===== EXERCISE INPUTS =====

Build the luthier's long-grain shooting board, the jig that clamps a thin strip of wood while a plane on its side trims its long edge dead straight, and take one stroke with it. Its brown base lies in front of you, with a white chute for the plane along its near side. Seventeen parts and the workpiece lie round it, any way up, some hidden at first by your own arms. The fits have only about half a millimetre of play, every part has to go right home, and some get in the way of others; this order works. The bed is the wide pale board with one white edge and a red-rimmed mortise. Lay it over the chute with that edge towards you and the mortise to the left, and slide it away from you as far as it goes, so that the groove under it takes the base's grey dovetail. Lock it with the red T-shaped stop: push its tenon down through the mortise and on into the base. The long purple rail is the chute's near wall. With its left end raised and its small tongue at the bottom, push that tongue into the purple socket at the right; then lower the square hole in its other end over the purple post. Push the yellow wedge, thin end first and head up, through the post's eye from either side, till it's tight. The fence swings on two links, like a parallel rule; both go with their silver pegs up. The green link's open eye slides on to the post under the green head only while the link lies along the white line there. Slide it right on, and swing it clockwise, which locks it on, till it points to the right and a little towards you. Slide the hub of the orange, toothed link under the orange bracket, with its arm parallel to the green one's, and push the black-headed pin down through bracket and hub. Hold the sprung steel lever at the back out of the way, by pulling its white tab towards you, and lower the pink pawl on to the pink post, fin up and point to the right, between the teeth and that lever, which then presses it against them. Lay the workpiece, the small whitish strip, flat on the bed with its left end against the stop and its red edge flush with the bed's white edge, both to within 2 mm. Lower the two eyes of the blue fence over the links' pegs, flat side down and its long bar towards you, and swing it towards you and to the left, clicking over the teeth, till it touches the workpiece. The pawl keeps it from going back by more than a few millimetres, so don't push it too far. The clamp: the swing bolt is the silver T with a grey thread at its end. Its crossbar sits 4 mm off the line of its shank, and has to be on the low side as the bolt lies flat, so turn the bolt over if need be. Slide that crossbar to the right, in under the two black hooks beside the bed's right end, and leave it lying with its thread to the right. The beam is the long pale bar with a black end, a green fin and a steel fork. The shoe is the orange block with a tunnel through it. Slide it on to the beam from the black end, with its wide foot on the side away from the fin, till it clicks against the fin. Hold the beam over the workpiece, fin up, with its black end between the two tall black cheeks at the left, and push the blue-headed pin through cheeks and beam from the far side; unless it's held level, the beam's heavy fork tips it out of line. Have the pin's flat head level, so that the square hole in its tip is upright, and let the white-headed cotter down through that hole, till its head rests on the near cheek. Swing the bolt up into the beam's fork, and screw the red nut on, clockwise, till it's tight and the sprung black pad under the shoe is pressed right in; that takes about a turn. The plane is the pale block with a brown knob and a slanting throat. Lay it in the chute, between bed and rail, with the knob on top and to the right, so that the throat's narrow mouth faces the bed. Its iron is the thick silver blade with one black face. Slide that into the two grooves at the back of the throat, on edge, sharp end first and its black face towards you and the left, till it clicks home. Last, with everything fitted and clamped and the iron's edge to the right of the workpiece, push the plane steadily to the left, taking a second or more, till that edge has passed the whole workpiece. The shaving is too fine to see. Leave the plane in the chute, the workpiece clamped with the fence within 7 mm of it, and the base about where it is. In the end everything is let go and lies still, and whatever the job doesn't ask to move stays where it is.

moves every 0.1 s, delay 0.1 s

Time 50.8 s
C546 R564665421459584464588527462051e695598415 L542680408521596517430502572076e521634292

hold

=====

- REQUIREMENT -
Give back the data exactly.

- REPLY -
Build the luthier's long-grain shooting board, the jig that clamps a thin strip of wood while a plane on its side trims its long edge dead straight, and take one stroke with it. Its brown base lies in front of you, with a white chute for the plane along its near side. Seventeen parts and the workpiece lie round it, any way up, some hidden at first by your own arms. The fits have only about half a millimetre of play, every part has to go right home, and some get in the way of others; this order works. The bed is the wide pale board with one white edge and a red-rimmed mortise. Lay it over the chute with that edge towards you and the mortise to the left, and slide it away from you as far as it goes, so that the groove under it takes the base's grey dovetail. Lock it with the red T-shaped stop: push its tenon down through the mortise and on into the base. The long purple rail is the chute's near wall. With its left end raised and its small tongue at the bottom, push that tongue into the purple socket at the right; then lower the square hole in its other end over the purple post. Push the yellow wedge, thin end first and head up, through the post's eye from either side, till it's tight. The fence swings on two links, like a parallel rule; both go with their silver pegs up. The green link's open eye slides on to the post under the green head only while the link lies along the white line there. Slide it right on, and swing it clockwise, which locks it on, till it points to the right and a little towards you. Slide the hub of the orange, toothed link under the orange bracket, with its arm parallel to the green one's, and push the black-headed pin down through bracket and hub. Hold the sprung steel lever at the back out of the way, by pulling its white tab towards you, and lower the pink pawl on to the pink post, fin up and point to the right, between the teeth and that lever, which then presses it against them. Lay the workpiece, the small whitish strip, flat on the bed with its left end against the stop and its red edge flush with the bed's white edge, both to within 2 mm. Lower the two eyes of the blue fence over the links' pegs, flat side down and its long bar towards you, and swing it towards you and to the left, clicking over the teeth, till it touches the workpiece. The pawl keeps it from going back by more than a few millimetres, so don't push it too far. The clamp: the swing bolt is the silver T with a grey thread at its end. Its crossbar sits 4 mm off the line of its shank, and has to be on the low side as the bolt lies flat, so turn the bolt over if need be. Slide that crossbar to the right, in under the two black hooks beside the bed's right end, and leave it lying with its thread to the right. The beam is the long pale bar with a black end, a green fin and a steel fork. The shoe is the orange block with a tunnel through it. Slide it on to the beam from the black end, with its wide foot on the side away from the fin, till it clicks against the fin. Hold the beam over the workpiece, fin up, with its black end between the two tall black cheeks at the left, and push the blue-headed pin through cheeks and beam from the far side; unless it's held level, the beam's heavy fork tips it out of line. Have the pin's flat head level, so that the square hole in its tip is upright, and let the white-headed cotter down through that hole, till its head rests on the near cheek. Swing the bolt up into the beam's fork, and screw the red nut on, clockwise, till it's tight and the sprung black pad under the shoe is pressed right in; that takes about a turn. The plane is the pale block with a brown knob and a slanting throat. Lay it in the chute, between bed and rail, with the knob on top and to the right, so that the throat's narrow mouth faces the bed. Its iron is the thick silver blade with one black face. Slide that into the two grooves at the back of the throat, on edge, sharp end first and its black face towards you and the left, till it clicks home. Last, with everything fitted and clamped and the iron's edge to the right of the workpiece, push the plane steadily to the left, taking a second or more, till that edge has passed the whole workpiece. The shaving is too fine to see. Leave the plane in the chute, the workpiece clamped with the fence within 7 mm of it, and the base about where it is. In the end everything is let go and lies still, and whatever the job doesn't ask to move stays where it is.

moves every 0.1 s, delay 0.1 s

Time 50.8 s
C546 R564665421459584464588527462051e695598415 L542680408521596517430502572076e521634292

hold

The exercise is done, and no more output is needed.